Celebrity Biographies
Frank Capra
O optimist to hammer, poet of idealism, champion of good feelings. Frank Capra was the master of a cinema where the border between emotional and sentimental is very, very thin.
And Frank Capra (1897-1991) refused to cross the dividing line, he stayed on the side of pure and authentic emotions. Perhaps for having lived them in the realization of his ‘American dream’. Born in a small town in Sicily, he emigrated to the US at the age of 5. From a large family, poor and peasant, a practicing Catholic, the premature death of his father forced him to be the head of the household. Which posed him moral dilemmas, such as whether or not to contribute his knowledge as a chemical engineer to alcohol smuggling; As for any of his future heroes, this was tempting, but his principles prevailed.
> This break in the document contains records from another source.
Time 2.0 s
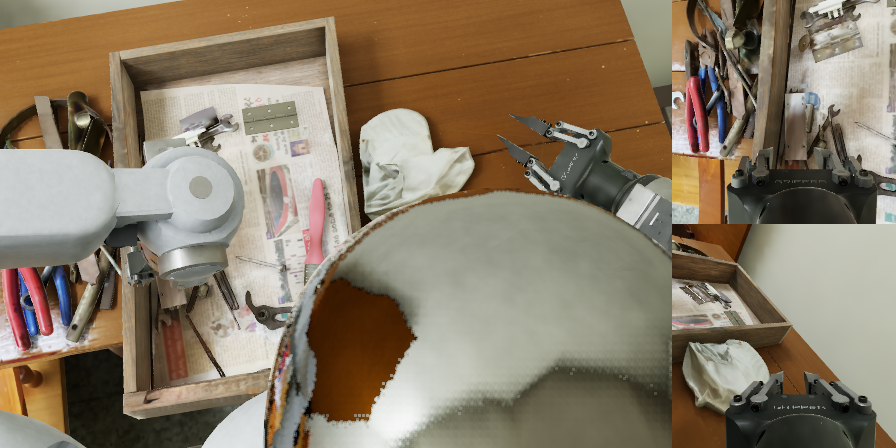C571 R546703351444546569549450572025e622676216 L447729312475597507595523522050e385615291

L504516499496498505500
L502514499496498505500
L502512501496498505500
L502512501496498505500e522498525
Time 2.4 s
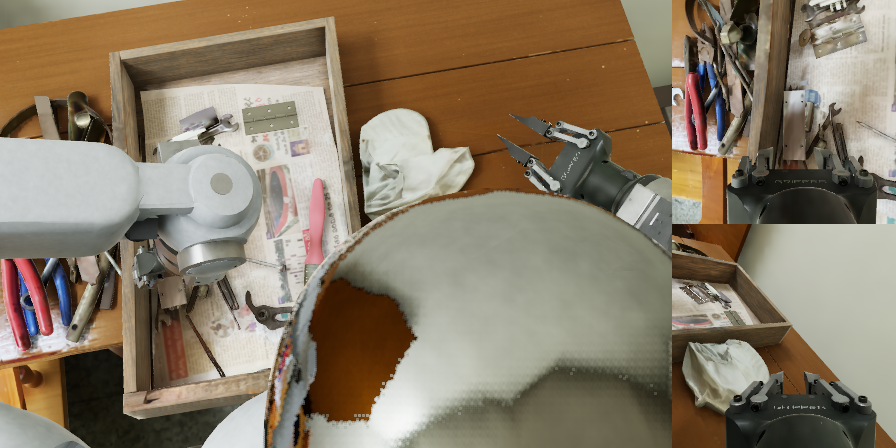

He turned to movies by chance: on a streetcar, the driver mentioned a newspaper ad for Fireside Productions. He introduced himself, and assured that he came from Hollywood, a little lie. In 1922 he was conducting Ballad of Fultah Fisher’s Boarding House , a bombastic title of only 10 minutes, which the press described as “a tribute to the genius of Kipling”. When Capra finally confessed his film ignorance to Walter Montague, the latter told him he already knew, but that he had trusted his determination. Later he was a gag writer on the series The Gang , and on the Harry Langdon films , produced by Mack Sennett.
Searching for his personal Shangri-La, the idyllic place he would paint in Lost Horizon , he worked for Harry Cohn at Columbia. His films elevated the modest Gower Street studio to the next level. It was a long relationship, from 1927 to 1939, where there was no shortage of troubles (Cohn released a film in Europe with Capra’s name, without Capra’s knowledge), but also no joys (three Oscars for best director, the pride of seeing his name in front of the title…), and several essential titles. Gable and Colbert’s bus ride from It Happened One Night , homeless May Robson ‘s turning from Mrs. into Lady for a Day (which led to a remake by Capra himself), the manipulated heir, Cooper, from The Secret of Living, the thundered family, Arthur, Stewart, Barrymore, from Live As You Want , and, of course, Colman’s utopia in Lost Horizons , among others. They were magnificent films, which had a crumb, and avoided falling into boredom, the cardinal sin of cinema, according to Capra. In addition, he had time to preside over the Hollywood Academy. Then he would seek independence: first with screenwriter Robert Riskin , and after the war with William Wyler and George Stevens . At that stage, Juan Nadie (Cooper ‘again’) spoke masterfully about the anonymous citizen; An idea common to Knight Without a Sword , a film that the Washington politicians did not like, with the ‘boy scout’ Stewart.
His contribution to the World War II effort with the Why We Fight series was significant. But horror and death took their toll. What did not prevent him from delivering his most famous film after the contest, the Christmas movie par excellence, How beautiful it is to live! , fable about what happens and doesn’t happen if one evades his responsibilities, with Reed, Stewart, and Barrymore. Curiously, at the time it did not work. It was beginning to decline, but it still produced estimable titles such as El Estado de La Unión . The world changed, the cinema too. Actors and agents held unusual power, he grew older, he got tired. Little by little the films admitted a load of sex and violence that repelled him. The official withdrawal of him came with A gangster for a miracle(1961), delicious comedy, but not suitable in these times. He would still have time, however, to write his memoirs, defined by John Ford as “the only authentic balance I have read about Hollywood.”